Getting Right with Yourself

We all have to live with ourselves day in and day out. As Bruce Springsteen put it, “It’s a sad man my friend, who’s livin’ in his own skin and can’t stand the company.” We need to come to terms with ourselves which means being caring instead of harsh as we make mistakes and hopefully learn from then.


 So, the idea of getting right with yourself means learning how to have compassion for your shortcomings and not judge yourself unduly. Another way to look at it is being a good parent to yourself. We treat, or parent ourselves, the way we were treated by our parents. This if often in a judgmental and critical way.

The first step is to tune into your internal dialogue. Start listening to the conversation you are having in your head all day long. As you become aware of it notice how much of what you are saying to yourself is negative or critical. This awareness is the first step in the change process.

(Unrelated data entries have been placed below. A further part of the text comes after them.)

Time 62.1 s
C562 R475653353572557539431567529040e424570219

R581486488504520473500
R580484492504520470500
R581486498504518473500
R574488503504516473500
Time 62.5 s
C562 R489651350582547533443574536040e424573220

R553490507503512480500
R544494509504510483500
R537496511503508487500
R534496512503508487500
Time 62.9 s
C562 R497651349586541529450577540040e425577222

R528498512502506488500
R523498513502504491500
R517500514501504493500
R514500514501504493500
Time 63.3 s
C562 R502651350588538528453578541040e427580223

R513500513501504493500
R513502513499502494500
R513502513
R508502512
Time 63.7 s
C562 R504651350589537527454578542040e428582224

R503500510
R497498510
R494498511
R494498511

Not being right with yourself is to continue with the old pattern that might say “What an idiot! You should never, never, never make mistakes! They should be avoided at all costs.” Instead of a more caring and adult response: “We all make mistakes. That’s how you learn. It’s OK. And you are OK”

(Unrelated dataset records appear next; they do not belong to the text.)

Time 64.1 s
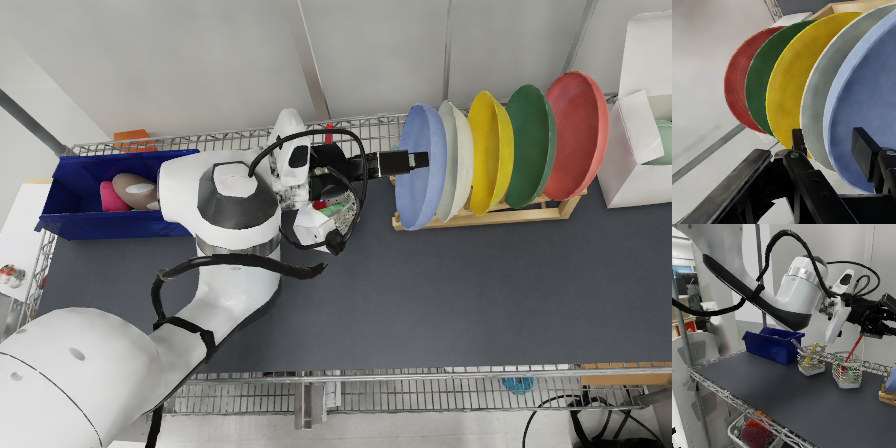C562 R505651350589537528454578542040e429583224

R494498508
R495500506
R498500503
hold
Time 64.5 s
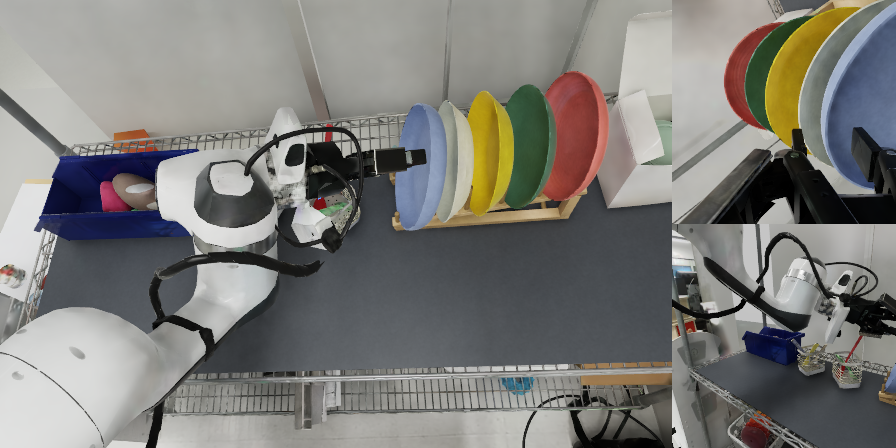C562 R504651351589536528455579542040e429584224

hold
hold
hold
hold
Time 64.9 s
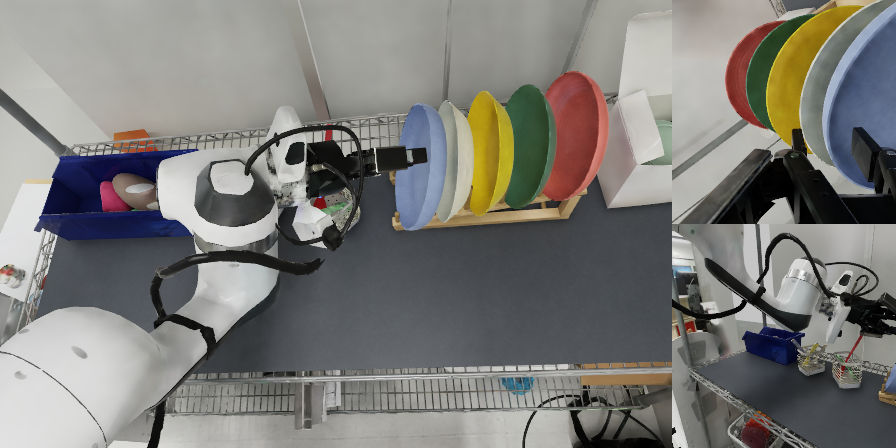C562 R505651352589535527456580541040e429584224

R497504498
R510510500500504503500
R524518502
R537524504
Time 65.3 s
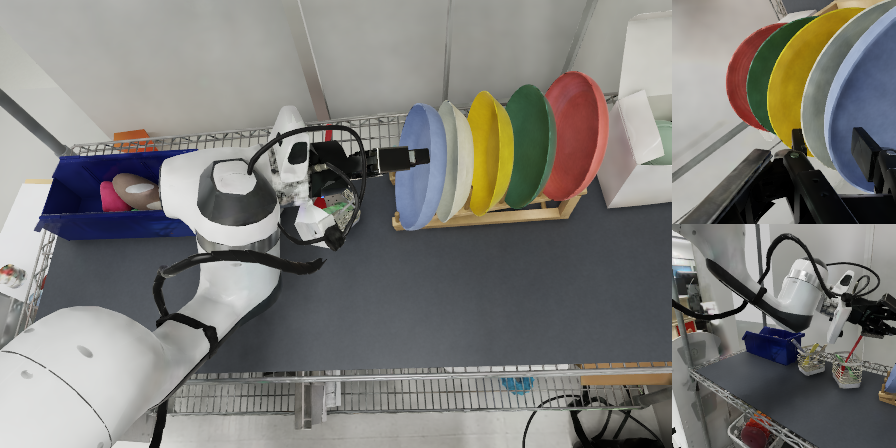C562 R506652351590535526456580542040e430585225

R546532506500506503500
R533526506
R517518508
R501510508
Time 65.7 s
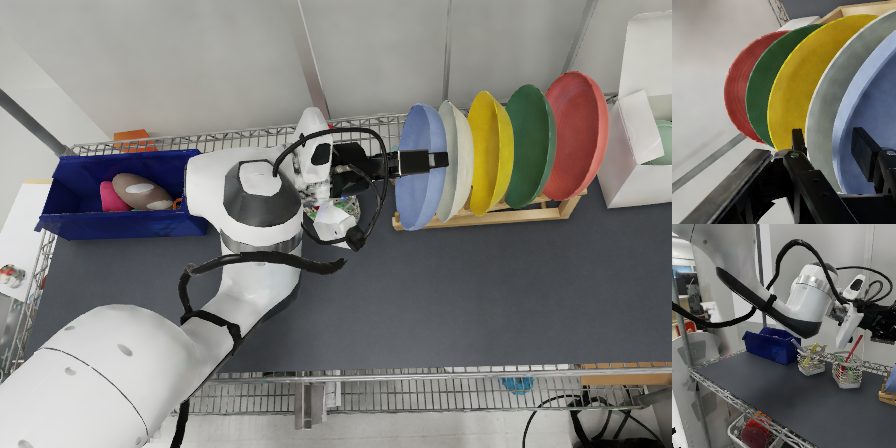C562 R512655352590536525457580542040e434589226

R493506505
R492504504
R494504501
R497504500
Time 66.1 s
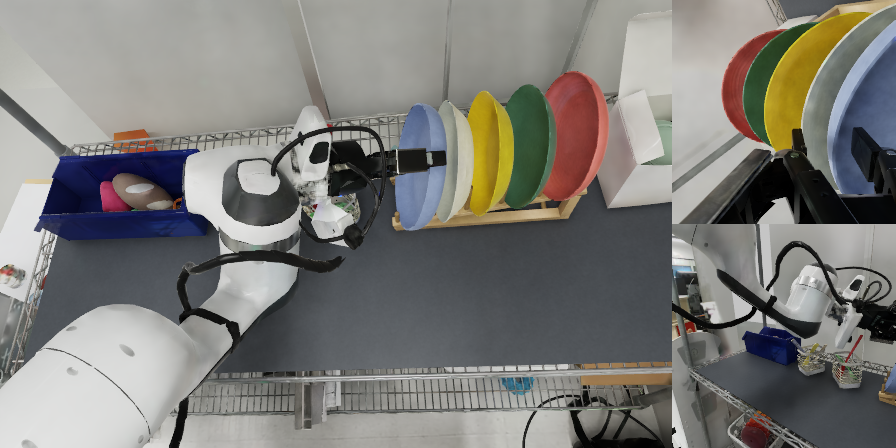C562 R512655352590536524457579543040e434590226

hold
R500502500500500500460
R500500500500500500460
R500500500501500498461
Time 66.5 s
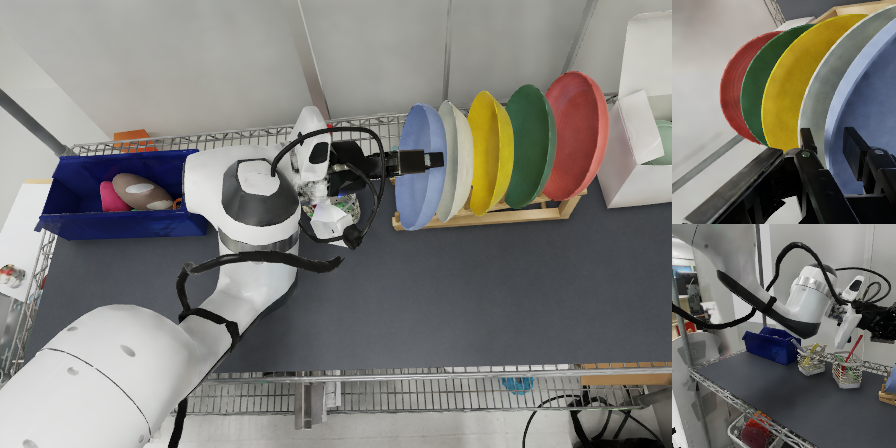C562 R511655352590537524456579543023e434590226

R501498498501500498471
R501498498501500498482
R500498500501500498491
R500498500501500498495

Imagine how freeing it is to accept making mistakes which are unavoidable in life! It is about changing the tone of how you speak to yourself and learning self-acceptance.

Getting right with yourself is to start being a healthy parent to yourself. Having a healthy parent onboard means you are treating yourself with compassion and making sense of the world. The definition of the healthy parent ego, or voice is called the Nurturing, Structuring Parent.

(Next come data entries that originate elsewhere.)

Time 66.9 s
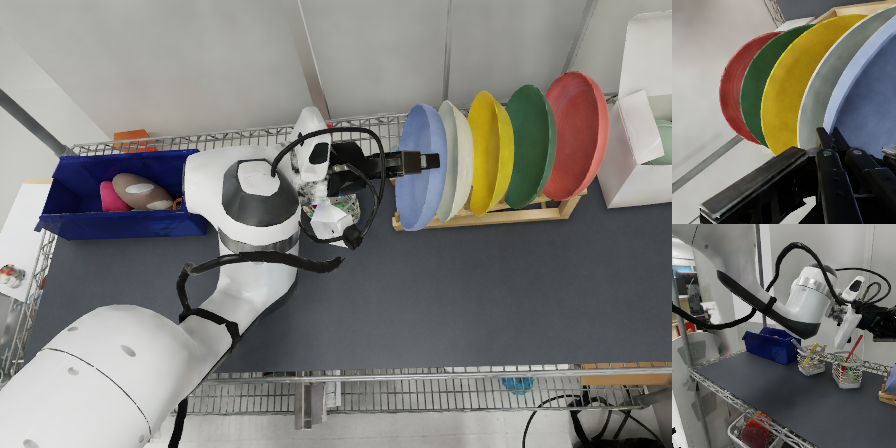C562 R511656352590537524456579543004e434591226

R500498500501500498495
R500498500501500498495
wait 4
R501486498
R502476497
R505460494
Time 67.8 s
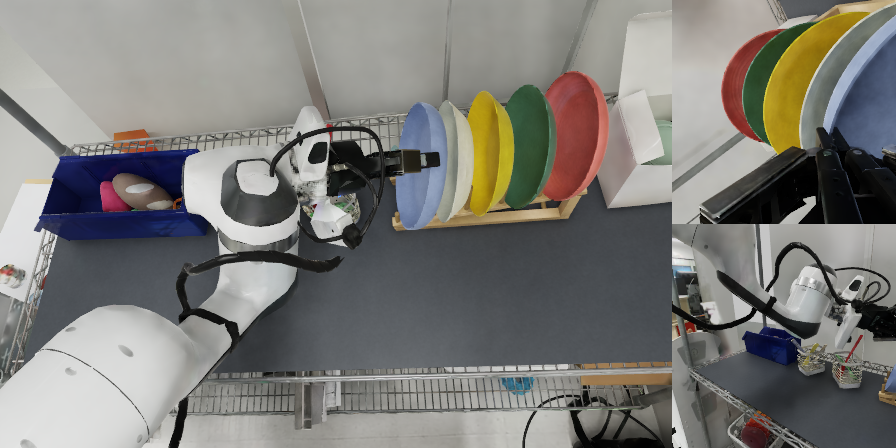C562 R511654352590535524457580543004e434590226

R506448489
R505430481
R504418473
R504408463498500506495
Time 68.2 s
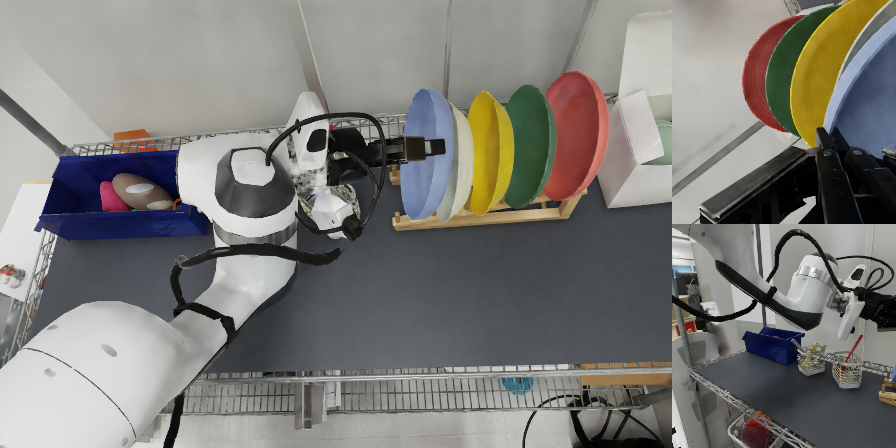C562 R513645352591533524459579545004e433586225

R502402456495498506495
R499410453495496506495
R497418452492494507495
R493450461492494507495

The Structuring part helps you make meaning of the world and your experiences. It is the voice that helps you understand yourself, your feelings and other people. An example is when you have a difficult conversation with a friend. The nurturing self helps you calm down, take a break, so you feel less stressed and upset. The structuring self talks to you and says, “I may have had poor timing in bringing up that old argument I wanted to resolve with them. What is it I wanted to get out of bringing that up?” And then answering the question. Addressing yourself again that part says, “Maybe the reason was you wanted her to know how much you have grown from that point in time. Well, you know what? I see how much you have grown. She doesn’t need to see it if I know it, and I do!

And finally, getting right with yourself is the idea of accepting “good enough” and letting go of the idea of perfection. There are very few situations in life where we can be or do things perfectly. If we can let go of perfection, we are on the path to being more accepting of ourselves and other people. In doing that we can take ownership of our failings. Getting right means accepting others so you can accept yourself.

If you take the time to become aware of your inner dialogue and as you do it you will get clear about the way you are speaking to yourself. It is an opportunity to change that dialogue from critical to something that will enhance your self-respect and finding a new way to see your missteps as opportunities for growth. As you sooth and accept yourself that inner parent will carry you forward with optimism and more joy.